The Daily News, Wednesday, July 29, 1998

David Swick

Program from Halifax working in Winnipeg

HOW CAN WE help teenagers learn to deal with violent emotions? In Winnipeg, a group of 500 kids are less angry and more healthy, thanks to a program developed in Halifax.

"This program changes levels of self-confidence," says Dr. Wendy Josephson, an associate professor of psychology at the University of Winnipeg. "It changed what students know and what they are doing in relationships."

Six Winnipeg schools are using a three-year program developed by the Halifax group Men For Change. The curriculum, Healthy Relationships, runs in grades 7 through 9.

Many similar violence-prevention programs exist, but few have undergone a formal evaluation.

After two years, Dr.

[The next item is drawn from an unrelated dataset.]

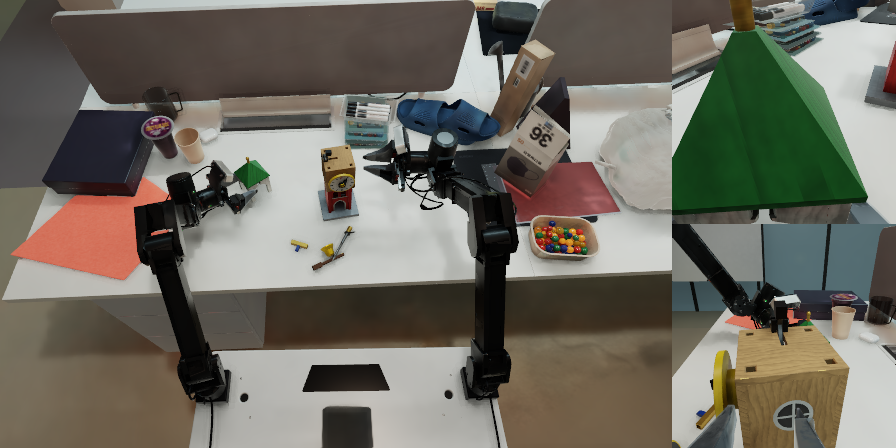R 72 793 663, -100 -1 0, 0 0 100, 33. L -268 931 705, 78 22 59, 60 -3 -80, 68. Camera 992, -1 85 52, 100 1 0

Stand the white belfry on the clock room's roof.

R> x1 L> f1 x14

Josephson and her colleagues report that kids are:

  • more inclined to recognize that swearing and intimidation are forms of abuse
  • more likely to realize that TV exaggerates the amount of violence in real life
  • more aware of the means advertisers use to sell their products
  • more likely to recognize that other emotions usually underlie anger

Students taking the program, Josephson said, are learning both to make sense of media and resist peer pressure. Teaching Healthy Relationships to kids at the start of dating age, she said, appears to be the perfect time.

The Men For Change program is being used by public schools, women's shelters, and detention centres in every Canadian province and territory and in 30 states. The Winnipeg evaluation is being paid for by the Social Science and Humanities Research Council of Canada.